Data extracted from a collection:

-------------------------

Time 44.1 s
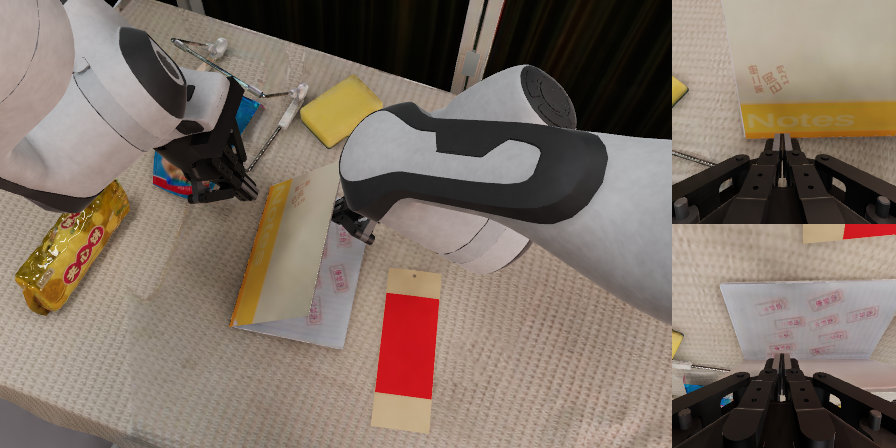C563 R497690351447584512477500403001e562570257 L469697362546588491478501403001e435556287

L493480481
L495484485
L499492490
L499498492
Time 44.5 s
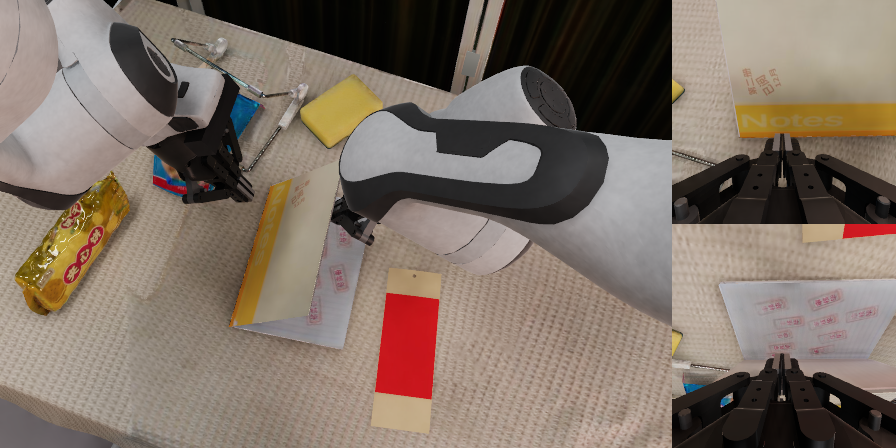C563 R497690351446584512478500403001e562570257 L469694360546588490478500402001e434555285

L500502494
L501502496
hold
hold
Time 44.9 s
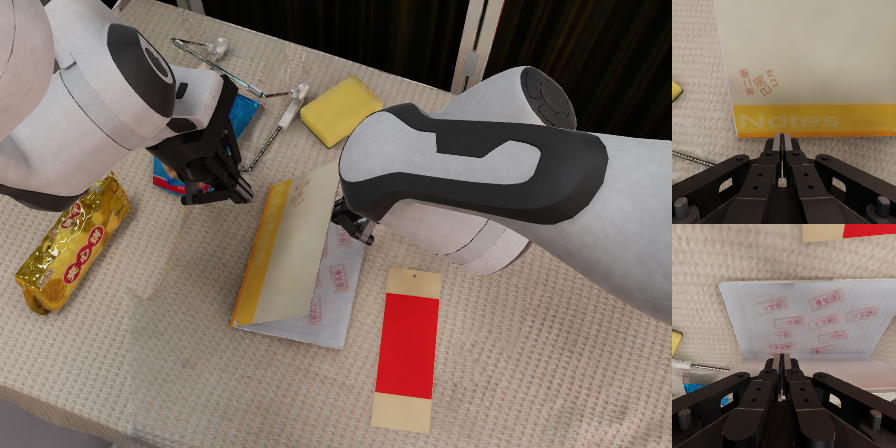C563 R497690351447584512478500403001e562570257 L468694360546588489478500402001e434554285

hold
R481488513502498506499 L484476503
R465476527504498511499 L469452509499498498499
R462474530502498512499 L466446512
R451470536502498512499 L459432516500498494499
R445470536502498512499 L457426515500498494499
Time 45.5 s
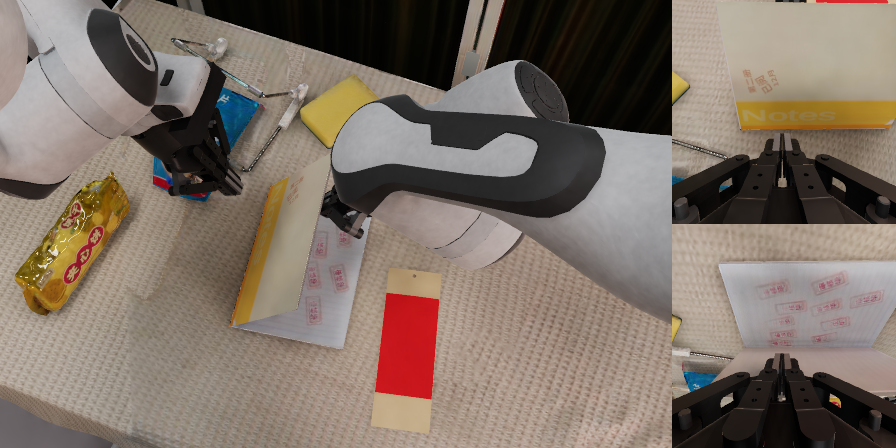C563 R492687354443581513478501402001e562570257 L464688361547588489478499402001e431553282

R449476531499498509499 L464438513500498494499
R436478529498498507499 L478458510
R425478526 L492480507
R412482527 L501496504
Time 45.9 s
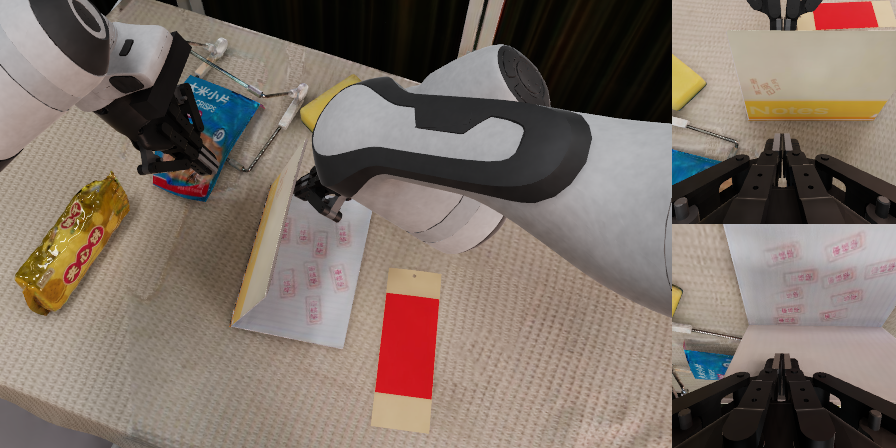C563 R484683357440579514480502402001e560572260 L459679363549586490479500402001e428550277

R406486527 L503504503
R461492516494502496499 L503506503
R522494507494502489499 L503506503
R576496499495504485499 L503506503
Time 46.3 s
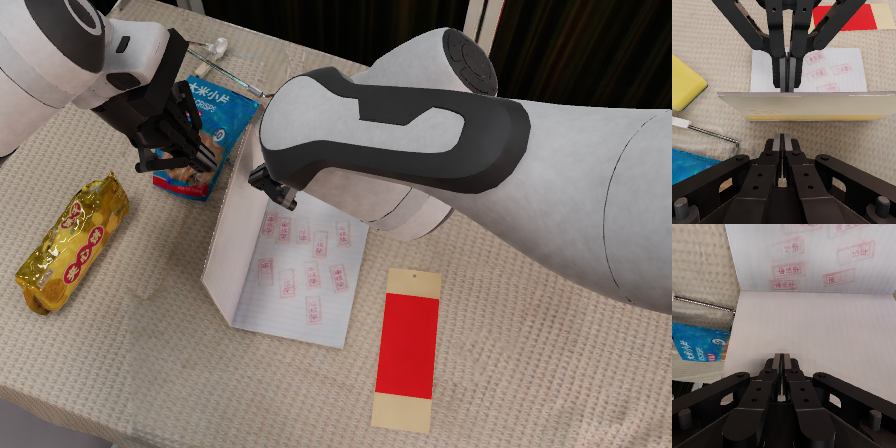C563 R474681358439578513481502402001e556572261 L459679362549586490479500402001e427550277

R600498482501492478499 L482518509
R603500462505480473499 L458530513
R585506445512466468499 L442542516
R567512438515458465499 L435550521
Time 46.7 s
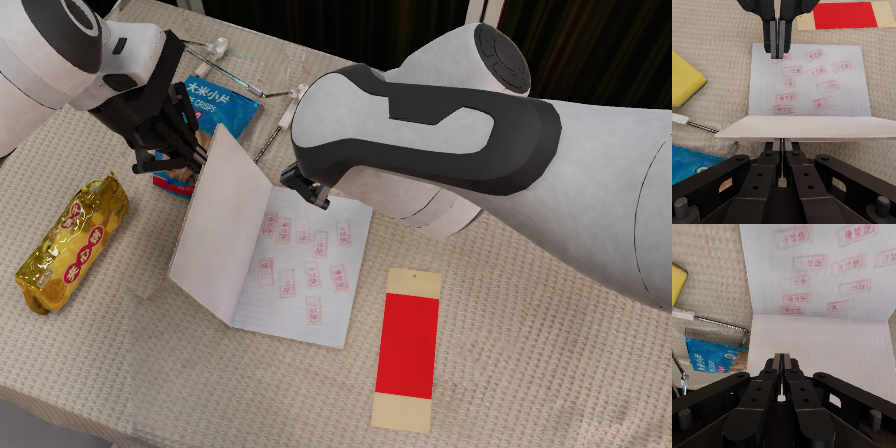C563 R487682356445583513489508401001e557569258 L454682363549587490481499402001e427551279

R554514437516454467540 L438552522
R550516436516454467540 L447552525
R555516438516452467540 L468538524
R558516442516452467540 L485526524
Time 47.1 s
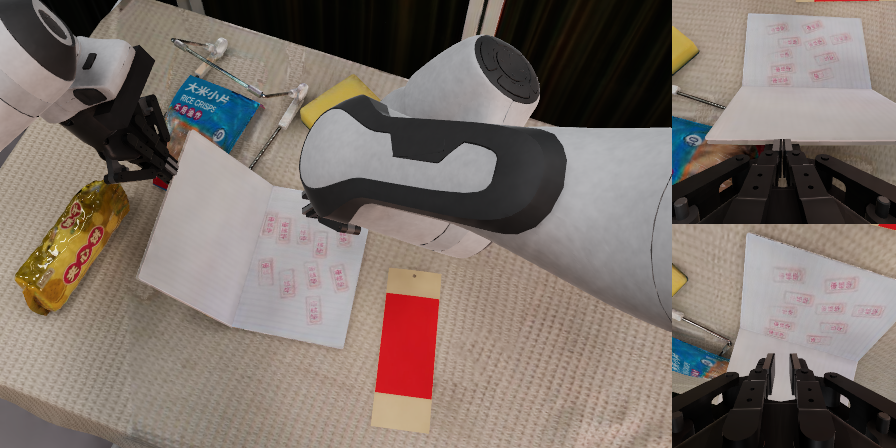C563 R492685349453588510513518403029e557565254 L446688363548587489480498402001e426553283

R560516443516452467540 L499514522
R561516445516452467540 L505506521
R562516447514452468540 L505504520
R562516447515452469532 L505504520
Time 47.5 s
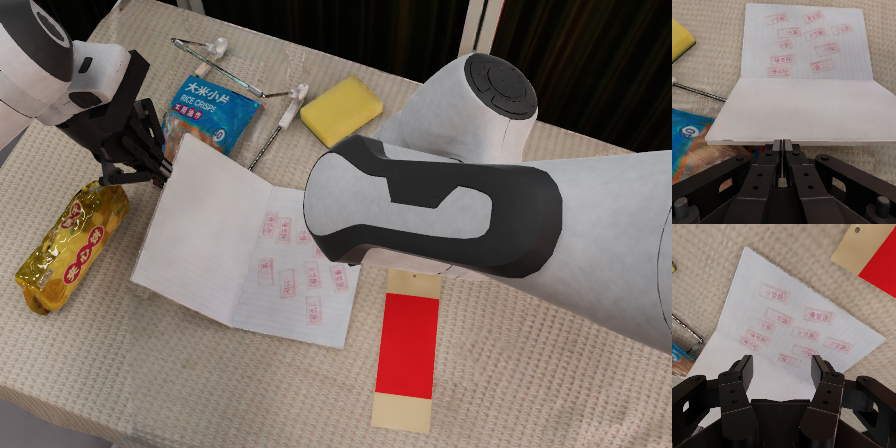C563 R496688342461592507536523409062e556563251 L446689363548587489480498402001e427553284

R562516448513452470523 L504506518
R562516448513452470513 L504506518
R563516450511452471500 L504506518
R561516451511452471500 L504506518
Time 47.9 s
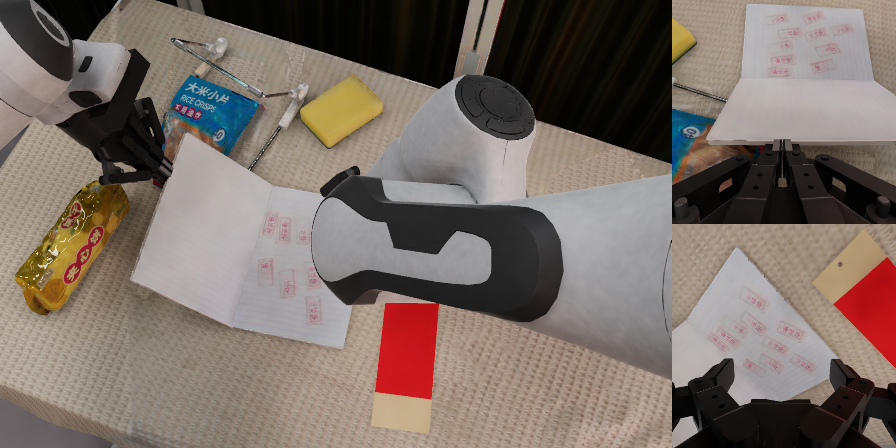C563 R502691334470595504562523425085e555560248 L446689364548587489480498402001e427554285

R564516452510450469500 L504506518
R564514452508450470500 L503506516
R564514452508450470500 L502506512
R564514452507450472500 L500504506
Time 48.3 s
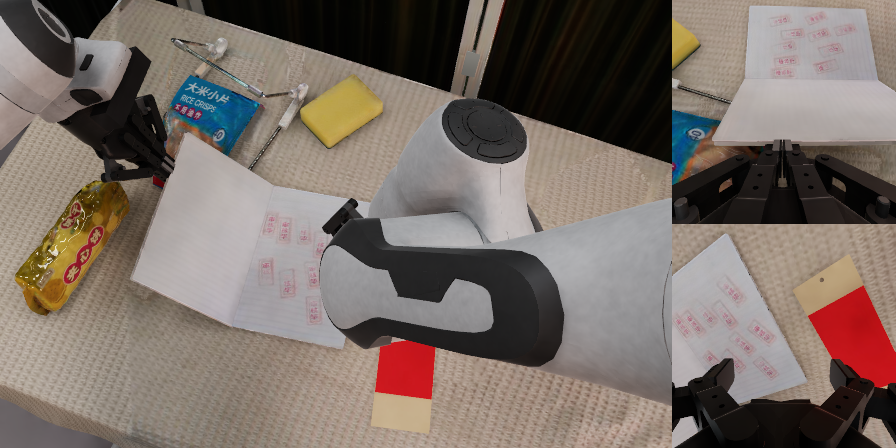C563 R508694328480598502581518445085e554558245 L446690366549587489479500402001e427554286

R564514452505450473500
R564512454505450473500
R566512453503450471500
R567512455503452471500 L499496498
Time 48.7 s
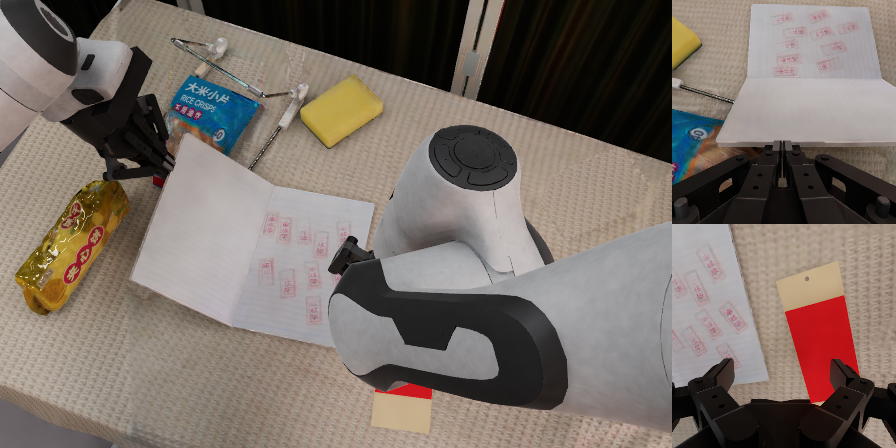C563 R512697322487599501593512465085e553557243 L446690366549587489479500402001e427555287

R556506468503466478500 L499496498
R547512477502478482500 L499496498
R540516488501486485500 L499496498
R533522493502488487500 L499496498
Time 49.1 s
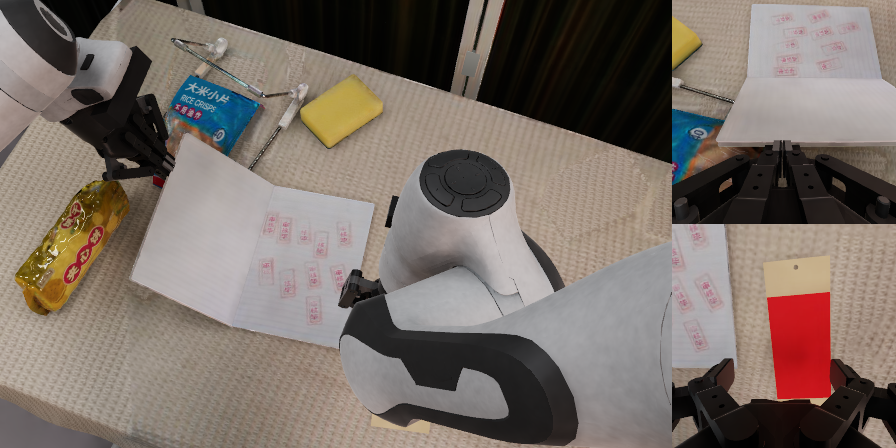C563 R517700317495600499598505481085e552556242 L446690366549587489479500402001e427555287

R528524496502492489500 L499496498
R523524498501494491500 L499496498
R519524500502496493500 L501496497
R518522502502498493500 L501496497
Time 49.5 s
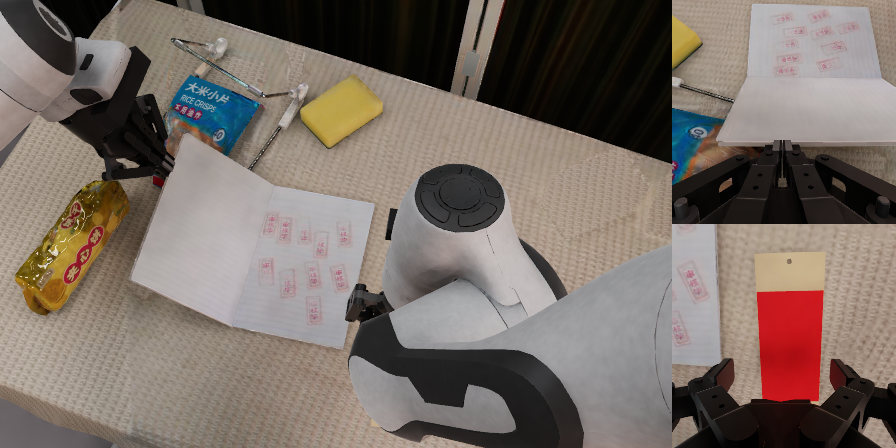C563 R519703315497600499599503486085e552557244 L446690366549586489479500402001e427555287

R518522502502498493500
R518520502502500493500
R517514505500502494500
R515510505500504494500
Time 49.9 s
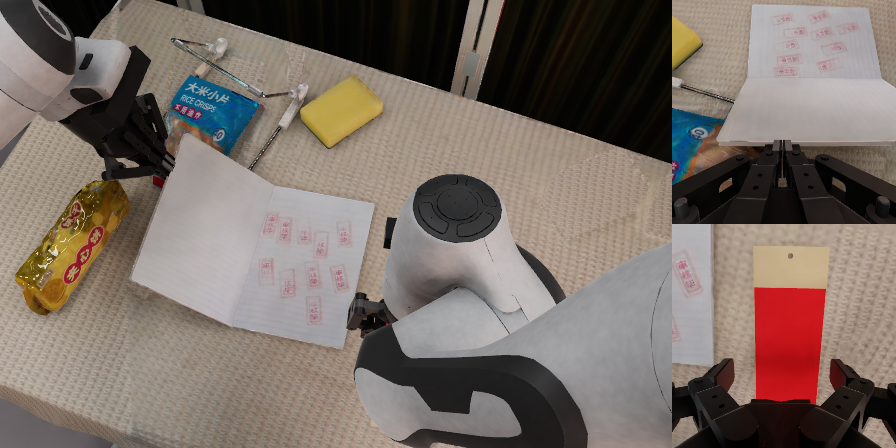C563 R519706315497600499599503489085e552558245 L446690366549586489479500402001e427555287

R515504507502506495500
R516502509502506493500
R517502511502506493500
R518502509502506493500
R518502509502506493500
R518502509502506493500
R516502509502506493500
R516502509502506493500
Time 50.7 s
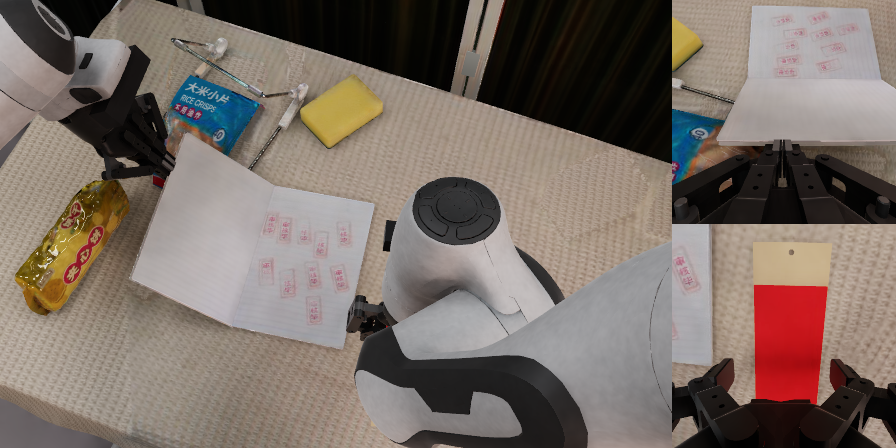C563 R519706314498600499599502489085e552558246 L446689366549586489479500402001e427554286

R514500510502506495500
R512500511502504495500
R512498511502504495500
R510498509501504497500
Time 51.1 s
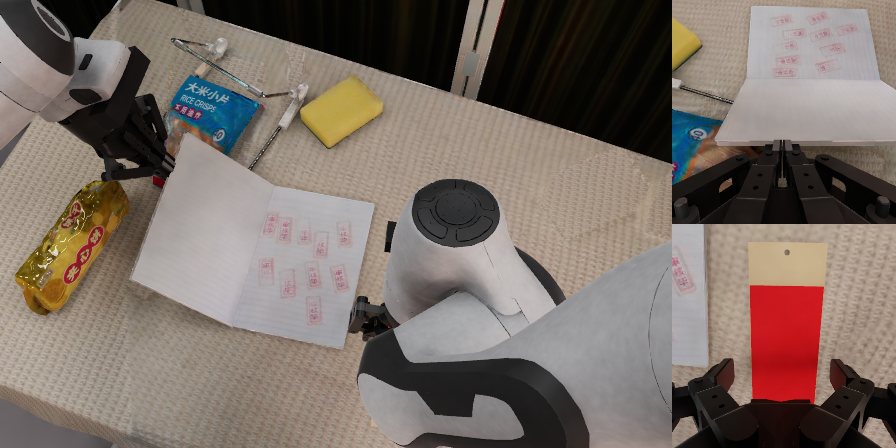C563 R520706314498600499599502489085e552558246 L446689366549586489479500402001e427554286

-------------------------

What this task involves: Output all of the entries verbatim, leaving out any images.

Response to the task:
Time 44.1 s
C563 R497690351447584512477500403001e562570257 L469697362546588491478501403001e435556287

L493480481
L495484485
L499492490
L499498492
Time 44.5 s
C563 R497690351446584512478500403001e562570257 L469694360546588490478500402001e434555285

L500502494
L501502496
hold
hold
Time 44.9 s
C563 R497690351447584512478500403001e562570257 L468694360546588489478500402001e434554285

hold
R481488513502498506499 L484476503
R465476527504498511499 L469452509499498498499
R462474530502498512499 L466446512
R451470536502498512499 L459432516500498494499
R445470536502498512499 L457426515500498494499
Time 45.5 s
C563 R492687354443581513478501402001e562570257 L464688361547588489478499402001e431553282

R449476531499498509499 L464438513500498494499
R436478529498498507499 L478458510
R425478526 L492480507
R412482527 L501496504
Time 45.9 s
C563 R484683357440579514480502402001e560572260 L459679363549586490479500402001e428550277

R406486527 L503504503
R461492516494502496499 L503506503
R522494507494502489499 L503506503
R576496499495504485499 L503506503
Time 46.3 s
C563 R474681358439578513481502402001e556572261 L459679362549586490479500402001e427550277

R600498482501492478499 L482518509
R603500462505480473499 L458530513
R585506445512466468499 L442542516
R567512438515458465499 L435550521
Time 46.7 s
C563 R487682356445583513489508401001e557569258 L454682363549587490481499402001e427551279

R554514437516454467540 L438552522
R550516436516454467540 L447552525
R555516438516452467540 L468538524
R558516442516452467540 L485526524
Time 47.1 s
C563 R492685349453588510513518403029e557565254 L446688363548587489480498402001e426553283

R560516443516452467540 L499514522
R561516445516452467540 L505506521
R562516447514452468540 L505504520
R562516447515452469532 L505504520
Time 47.5 s
C563 R496688342461592507536523409062e556563251 L446689363548587489480498402001e427553284

R562516448513452470523 L504506518
R562516448513452470513 L504506518
R563516450511452471500 L504506518
R561516451511452471500 L504506518
Time 47.9 s
C563 R502691334470595504562523425085e555560248 L446689364548587489480498402001e427554285

R564516452510450469500 L504506518
R564514452508450470500 L503506516
R564514452508450470500 L502506512
R564514452507450472500 L500504506
Time 48.3 s
C563 R508694328480598502581518445085e554558245 L446690366549587489479500402001e427554286

R564514452505450473500
R564512454505450473500
R566512453503450471500
R567512455503452471500 L499496498
Time 48.7 s
C563 R512697322487599501593512465085e553557243 L446690366549587489479500402001e427555287

R556506468503466478500 L499496498
R547512477502478482500 L499496498
R540516488501486485500 L499496498
R533522493502488487500 L499496498
Time 49.1 s
C563 R517700317495600499598505481085e552556242 L446690366549587489479500402001e427555287

R528524496502492489500 L499496498
R523524498501494491500 L499496498
R519524500502496493500 L501496497
R518522502502498493500 L501496497
Time 49.5 s
C563 R519703315497600499599503486085e552557244 L446690366549586489479500402001e427555287

R518522502502498493500
R518520502502500493500
R517514505500502494500
R515510505500504494500
Time 49.9 s
C563 R519706315497600499599503489085e552558245 L446690366549586489479500402001e427555287

R515504507502506495500
R516502509502506493500
R517502511502506493500
R518502509502506493500
R518502509502506493500
R518502509502506493500
R516502509502506493500
R516502509502506493500
Time 50.7 s
C563 R519706314498600499599502489085e552558246 L446689366549586489479500402001e427554286

R514500510502506495500
R512500511502504495500
R512498511502504495500
R510498509501504497500
Time 51.1 s
C563 R520706314498600499599502489085e552558246 L446689366549586489479500402001e427554286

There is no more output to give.